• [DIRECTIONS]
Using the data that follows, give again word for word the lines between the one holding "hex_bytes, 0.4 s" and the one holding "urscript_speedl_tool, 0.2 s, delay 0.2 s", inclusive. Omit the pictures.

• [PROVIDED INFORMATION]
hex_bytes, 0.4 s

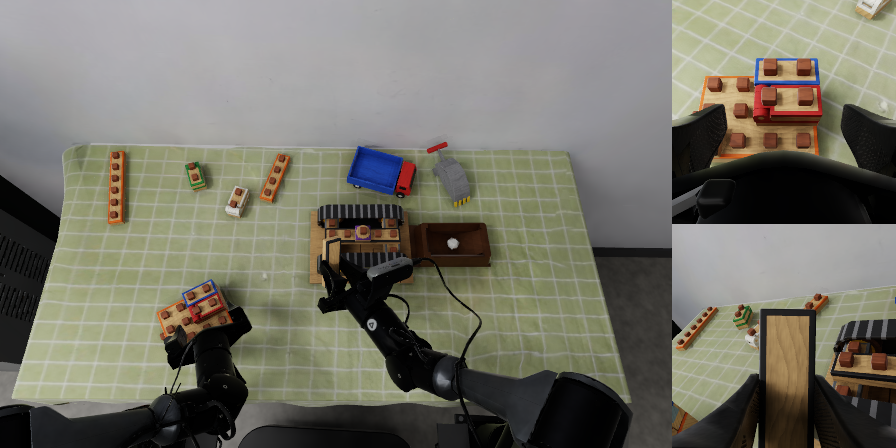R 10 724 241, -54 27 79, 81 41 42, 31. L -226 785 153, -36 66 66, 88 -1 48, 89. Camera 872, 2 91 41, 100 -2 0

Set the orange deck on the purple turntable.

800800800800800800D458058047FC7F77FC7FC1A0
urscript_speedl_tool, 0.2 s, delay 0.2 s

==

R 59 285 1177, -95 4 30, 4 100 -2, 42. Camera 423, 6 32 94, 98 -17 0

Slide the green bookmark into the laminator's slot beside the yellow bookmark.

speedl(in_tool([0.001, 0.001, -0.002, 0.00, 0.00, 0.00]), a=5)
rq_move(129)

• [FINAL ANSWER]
hex_bytes, 0.4 s

R 10 724 241, -54 27 79, 81 41 42, 31. L -226 785 153, -36 66 66, 88 -1 48, 89. Camera 872, 2 91 41, 100 -2 0

Set the orange deck on the purple turntable.

800800800800800800D458058047FC7F77FC7FC1A0
urscript_speedl_tool, 0.2 s, delay 0.2 s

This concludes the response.